In the centre of the square is the Gothic cathedral of Saint Marko, the building of which started at the beginning of 15th century, and was finished by the end of the same century with a Renaissance dome constructed by Marko Andrijic. The cathedral has artistic objects of the local stone-mason. In 1525 a votive chapel of Saint Roko was added.

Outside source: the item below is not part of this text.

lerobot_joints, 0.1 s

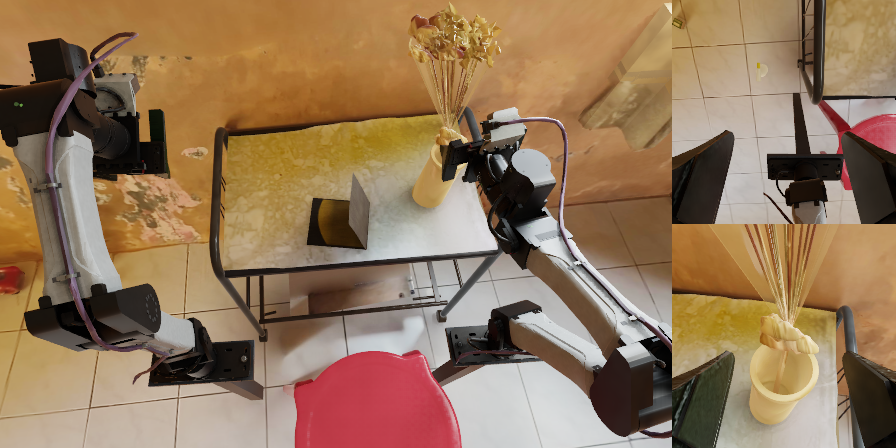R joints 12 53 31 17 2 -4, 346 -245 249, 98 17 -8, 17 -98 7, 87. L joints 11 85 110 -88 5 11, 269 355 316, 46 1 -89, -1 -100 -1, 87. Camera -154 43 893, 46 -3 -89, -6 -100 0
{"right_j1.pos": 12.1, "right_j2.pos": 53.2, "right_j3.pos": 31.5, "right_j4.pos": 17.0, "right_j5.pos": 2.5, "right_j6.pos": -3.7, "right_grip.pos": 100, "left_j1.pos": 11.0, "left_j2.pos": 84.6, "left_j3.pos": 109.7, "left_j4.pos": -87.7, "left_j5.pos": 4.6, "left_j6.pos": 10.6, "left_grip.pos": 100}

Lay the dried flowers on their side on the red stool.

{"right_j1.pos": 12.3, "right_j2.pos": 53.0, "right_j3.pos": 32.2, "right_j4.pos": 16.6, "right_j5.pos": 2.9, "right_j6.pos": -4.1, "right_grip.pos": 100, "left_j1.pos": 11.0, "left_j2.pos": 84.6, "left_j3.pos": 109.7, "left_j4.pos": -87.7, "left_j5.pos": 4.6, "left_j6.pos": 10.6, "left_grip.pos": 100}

Across the cathedral is the palace Arneri with a nice Renaissance garden, and beside it the palace Gabrielis in which the city museum is located. In front of the palace is a stone plateau for the city flag (from 1515). Beside the cathedral is the bishop's palace with a rich treasury (liturgical equipment, clothes, paintings etc.). On the small square is the city hall (ground floor is from 1520) which used to be connected with the Duke's palace built in the 14th century. In 1499 the fortress Mali Ravelin acquired its present form.
The portal Kopnena vrata leeds from the old part through the fortress Mali Ravelin to the bridge, where the path on what used to be a city wall begins. By that way the church of all Saints (Svih svetih) can be reached. On the northern top is a semi-circular tower Tiepolo, and on the western top the tower Barbarigo. The western path leads along the coast to the Dominican monastery with the two-nave church of Saint Nikola. From the portal Kopnena vrata a path leeds to the fortress of Saint Vlaho, built by the English in 1813.